Habían pasado algunos días cuando sucedió lo del
terremoto. Caminaba con el sol abrasador de la mitad del mundo, tratando de
encontrar la lógica imperecedera de la necedad. Unos serpenteantes caminos me
llenaban de somnolencia estrambótica como en un laberinto de sombras.
Así es como recuerdo las calles de ese lugar, con
personas que llevaban en sus cabezas los cabestros que no se los quitaban ni
para dormir y que los sometían en lúgubres cuartos hacinados de memorias.
Dora apenas sabía leer y escribir, me recibía con
su sonrisa desdentada y me invitaba a descansar en su banca hecha de bloques de
cartón prensado. Una llama escasa en la esquina le servía para abrigarse de las
madrugadas heladas que contrastaban con los abrasadores días de sol. Tenía unos
cuarenta años, se había cosido con un pedazo de alambre un pequeño cartel en su
falda que decía “No me toques”. Ella
era la que más se acercaba a ese bosquejo de humanidad. Nunca antes la había
visto, pero me parecía haberla conocido desde siempre aunque no lograba
precisar de dónde y cuándo. Ella también salía por ahí con su cabestro a
cuestas, pero extrañamente era la única que no vivía hacinada, tenía su propio
techo construido de botellas de plástico y de escombros y parecía que el resto
le tenía miedo o tal vez les era indiferente.

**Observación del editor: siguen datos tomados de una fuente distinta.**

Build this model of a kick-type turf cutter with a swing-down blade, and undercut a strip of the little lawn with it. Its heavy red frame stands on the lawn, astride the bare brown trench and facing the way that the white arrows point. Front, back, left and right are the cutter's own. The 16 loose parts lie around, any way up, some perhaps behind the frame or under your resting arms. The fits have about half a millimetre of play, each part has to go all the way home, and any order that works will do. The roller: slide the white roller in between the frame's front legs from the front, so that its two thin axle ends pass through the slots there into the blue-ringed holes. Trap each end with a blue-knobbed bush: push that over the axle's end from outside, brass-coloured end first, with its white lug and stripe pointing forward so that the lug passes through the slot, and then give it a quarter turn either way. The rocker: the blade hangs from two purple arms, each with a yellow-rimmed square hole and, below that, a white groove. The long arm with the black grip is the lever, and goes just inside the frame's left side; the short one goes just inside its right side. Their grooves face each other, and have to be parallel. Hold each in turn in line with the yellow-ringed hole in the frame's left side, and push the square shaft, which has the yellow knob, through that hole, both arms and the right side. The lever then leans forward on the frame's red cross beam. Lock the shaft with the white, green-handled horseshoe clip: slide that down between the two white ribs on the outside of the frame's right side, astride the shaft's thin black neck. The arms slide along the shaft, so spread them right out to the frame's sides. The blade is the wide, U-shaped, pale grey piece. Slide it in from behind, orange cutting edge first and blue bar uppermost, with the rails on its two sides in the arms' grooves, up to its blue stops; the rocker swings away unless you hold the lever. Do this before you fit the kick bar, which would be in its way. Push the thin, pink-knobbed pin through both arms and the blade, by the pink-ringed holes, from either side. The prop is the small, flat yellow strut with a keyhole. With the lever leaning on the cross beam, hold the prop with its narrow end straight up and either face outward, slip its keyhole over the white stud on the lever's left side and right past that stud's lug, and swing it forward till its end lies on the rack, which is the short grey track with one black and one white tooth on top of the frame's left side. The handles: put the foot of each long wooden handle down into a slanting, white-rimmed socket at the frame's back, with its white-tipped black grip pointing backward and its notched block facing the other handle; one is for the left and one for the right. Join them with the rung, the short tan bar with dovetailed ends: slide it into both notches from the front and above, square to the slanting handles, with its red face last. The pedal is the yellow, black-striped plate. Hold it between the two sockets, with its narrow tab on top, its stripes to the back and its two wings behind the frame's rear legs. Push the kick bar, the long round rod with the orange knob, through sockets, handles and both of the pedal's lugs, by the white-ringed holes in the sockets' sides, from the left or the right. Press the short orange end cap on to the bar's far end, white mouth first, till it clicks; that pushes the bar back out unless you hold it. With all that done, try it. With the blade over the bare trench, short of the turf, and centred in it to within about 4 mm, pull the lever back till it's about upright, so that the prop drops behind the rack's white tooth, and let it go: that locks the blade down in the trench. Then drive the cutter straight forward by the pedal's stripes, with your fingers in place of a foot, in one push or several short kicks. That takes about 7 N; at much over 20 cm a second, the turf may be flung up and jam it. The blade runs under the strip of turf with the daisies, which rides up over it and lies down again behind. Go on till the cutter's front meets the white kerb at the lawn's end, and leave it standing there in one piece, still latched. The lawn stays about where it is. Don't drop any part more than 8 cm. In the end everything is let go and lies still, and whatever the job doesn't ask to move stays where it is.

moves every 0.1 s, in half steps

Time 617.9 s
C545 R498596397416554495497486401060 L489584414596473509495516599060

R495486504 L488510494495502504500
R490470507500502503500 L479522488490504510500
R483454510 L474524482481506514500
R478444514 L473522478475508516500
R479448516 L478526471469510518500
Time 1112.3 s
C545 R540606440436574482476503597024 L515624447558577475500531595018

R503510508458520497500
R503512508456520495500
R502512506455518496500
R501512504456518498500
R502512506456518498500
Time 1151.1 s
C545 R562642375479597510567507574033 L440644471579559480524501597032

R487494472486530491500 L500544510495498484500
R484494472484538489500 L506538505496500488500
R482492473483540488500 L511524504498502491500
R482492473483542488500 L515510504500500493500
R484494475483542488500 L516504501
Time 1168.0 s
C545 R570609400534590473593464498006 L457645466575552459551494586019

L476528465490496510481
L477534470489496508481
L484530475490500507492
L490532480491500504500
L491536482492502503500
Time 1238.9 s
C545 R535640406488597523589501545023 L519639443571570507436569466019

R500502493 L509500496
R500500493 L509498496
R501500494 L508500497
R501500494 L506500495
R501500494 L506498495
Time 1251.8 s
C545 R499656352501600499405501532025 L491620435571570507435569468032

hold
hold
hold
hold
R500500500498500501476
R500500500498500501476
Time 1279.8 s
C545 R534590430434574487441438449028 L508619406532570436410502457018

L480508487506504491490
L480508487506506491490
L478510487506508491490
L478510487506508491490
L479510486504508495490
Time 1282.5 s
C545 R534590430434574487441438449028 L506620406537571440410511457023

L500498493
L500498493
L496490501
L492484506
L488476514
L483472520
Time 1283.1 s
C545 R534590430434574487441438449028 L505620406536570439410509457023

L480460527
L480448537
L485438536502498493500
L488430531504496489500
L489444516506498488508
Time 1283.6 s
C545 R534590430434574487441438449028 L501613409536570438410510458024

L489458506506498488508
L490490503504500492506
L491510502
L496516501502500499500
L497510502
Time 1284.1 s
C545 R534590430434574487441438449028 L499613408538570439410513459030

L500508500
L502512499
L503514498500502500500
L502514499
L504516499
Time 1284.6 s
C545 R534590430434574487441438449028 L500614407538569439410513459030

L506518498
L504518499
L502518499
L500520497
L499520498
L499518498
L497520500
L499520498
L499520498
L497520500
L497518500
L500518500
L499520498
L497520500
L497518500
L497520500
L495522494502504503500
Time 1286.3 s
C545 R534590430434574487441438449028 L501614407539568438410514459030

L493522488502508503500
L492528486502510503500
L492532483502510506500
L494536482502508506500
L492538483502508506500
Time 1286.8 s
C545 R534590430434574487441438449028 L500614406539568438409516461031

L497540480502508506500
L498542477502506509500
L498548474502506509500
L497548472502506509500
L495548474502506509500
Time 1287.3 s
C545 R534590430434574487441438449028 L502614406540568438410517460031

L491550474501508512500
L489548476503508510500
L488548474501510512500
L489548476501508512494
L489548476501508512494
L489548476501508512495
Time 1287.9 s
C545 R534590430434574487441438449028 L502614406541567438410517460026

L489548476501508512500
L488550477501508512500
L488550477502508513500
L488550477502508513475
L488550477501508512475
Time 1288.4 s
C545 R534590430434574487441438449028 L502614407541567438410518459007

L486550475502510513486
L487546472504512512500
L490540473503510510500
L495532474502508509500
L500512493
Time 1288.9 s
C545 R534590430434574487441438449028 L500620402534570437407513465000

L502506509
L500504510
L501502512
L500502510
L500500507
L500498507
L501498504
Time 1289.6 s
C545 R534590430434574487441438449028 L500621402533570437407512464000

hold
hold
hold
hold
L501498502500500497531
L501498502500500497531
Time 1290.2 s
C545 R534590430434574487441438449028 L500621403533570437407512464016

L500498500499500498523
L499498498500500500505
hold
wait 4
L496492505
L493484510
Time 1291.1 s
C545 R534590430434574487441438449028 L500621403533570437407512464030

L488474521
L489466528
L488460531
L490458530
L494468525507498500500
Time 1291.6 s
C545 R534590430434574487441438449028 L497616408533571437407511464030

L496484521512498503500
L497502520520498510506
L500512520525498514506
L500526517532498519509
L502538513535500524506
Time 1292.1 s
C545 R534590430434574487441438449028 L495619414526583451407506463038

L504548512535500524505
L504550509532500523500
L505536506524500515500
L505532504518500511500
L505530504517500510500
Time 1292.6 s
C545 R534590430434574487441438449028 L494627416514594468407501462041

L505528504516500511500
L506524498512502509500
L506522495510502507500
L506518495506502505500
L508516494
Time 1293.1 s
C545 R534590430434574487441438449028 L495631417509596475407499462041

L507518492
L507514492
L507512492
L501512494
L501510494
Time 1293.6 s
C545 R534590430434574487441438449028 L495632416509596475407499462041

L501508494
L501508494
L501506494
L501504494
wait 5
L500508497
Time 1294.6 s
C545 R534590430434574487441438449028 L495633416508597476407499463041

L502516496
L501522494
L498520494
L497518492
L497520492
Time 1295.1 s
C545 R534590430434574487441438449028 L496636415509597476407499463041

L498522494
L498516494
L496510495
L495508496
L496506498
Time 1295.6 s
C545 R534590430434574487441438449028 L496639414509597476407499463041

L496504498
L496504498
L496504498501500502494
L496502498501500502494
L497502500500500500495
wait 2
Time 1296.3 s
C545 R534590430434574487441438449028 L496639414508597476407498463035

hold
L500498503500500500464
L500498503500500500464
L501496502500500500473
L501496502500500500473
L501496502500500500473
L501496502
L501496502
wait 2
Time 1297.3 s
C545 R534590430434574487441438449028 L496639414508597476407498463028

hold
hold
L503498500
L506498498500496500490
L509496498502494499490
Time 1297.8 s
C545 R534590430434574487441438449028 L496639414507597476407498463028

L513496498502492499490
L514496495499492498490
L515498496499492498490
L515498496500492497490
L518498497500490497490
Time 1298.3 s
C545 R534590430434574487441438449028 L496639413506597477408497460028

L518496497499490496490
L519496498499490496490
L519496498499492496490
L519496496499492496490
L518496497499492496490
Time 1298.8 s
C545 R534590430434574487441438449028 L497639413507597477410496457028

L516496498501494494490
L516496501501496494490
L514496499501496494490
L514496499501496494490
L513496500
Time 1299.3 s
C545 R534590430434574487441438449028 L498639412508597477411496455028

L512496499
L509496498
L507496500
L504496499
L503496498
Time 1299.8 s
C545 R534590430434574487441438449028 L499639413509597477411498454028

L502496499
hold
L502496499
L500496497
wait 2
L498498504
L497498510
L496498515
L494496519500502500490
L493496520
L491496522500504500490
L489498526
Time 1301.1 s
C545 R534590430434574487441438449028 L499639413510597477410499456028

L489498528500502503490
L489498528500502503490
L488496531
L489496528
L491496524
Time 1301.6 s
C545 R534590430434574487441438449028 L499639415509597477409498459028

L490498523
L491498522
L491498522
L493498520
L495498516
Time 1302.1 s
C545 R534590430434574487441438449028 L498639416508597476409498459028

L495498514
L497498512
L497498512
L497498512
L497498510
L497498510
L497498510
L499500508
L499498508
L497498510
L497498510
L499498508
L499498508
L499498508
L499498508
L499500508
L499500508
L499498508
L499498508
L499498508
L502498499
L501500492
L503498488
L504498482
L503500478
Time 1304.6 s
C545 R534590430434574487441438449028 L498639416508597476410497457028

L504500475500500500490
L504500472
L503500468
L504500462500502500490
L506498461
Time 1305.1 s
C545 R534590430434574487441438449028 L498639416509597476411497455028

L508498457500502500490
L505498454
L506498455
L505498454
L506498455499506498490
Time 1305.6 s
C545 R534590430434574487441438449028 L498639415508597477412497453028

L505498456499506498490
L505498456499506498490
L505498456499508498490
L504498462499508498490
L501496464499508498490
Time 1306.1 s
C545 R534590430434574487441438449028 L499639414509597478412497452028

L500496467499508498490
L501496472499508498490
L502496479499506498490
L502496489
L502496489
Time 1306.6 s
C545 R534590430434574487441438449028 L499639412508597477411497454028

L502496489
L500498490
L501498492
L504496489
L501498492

Unos gemidos a veces se fugaban lentos, leves,
otras veces potentes con el dolor de aquella vorágine que apareció como la
sorpresa de un juego de cualquier mediocre prestidigitador en una tarde precisa
de siesta.
-La sorpresa es un arte de la impotencia- recordaba esta frase dicha por mi abuela materna,
como tratando de justificar la ausencia de poderes para premeditar la acción.
Yo prefería alojarme en sus recuerdos porque así me parecía que la certeza se
hacía carne, lo que me permitía sentir lo vital en medio de la muerte.
Ya no quedaban rastros de vida animal, excepto por
unos cuantos perros y gatos famélicos y unos ligeros brotes de dientes de león
medio marchitos se resistían a morir bajo las piedras.
Una tarde me encontré con unos conocidos -digo esto
porque nunca fueron mis amigos-, pero en atardeceres me los encontraba con
frecuencia en cualquier calle de la ciudad. Bebían bajo la sombra de un frágil
techo de plástico, me miraron sin decirme una palabra, pero me quedé parada
frente a ellos reflejándome en
sus rostros impávidos de ebriedad. Unas moscas zumbaban contrastando con
el sonido de sus gargantas y el olor ya desvanecido de cadáveres. Ellos tampoco
hablaban, silenciosamente se pasaban la botella uno a otro. No lo hacían porque
los cabestros con sus cuerdas invisibles les atravesaba sus bocas, sino porque
así lo habían decidido, para evitar el castigo. Me di cuenta de que estaba haciendo el papel
de espectadora y decidí continuar mi camino.
Yo también escarbaba entre residuos y escombros
algo de comida y pedazos de memoria que pudieran darme una señal. Otras
personas hacían lo mismo, incluso niños y niñas que habían transmutado en
adultos con sonrisa de autómatas.
A pesar de la escasez nadie peleaba, tampoco
hablaban mucho, tan sólo lo necesario para ahorrar la humedad en sus gargantas.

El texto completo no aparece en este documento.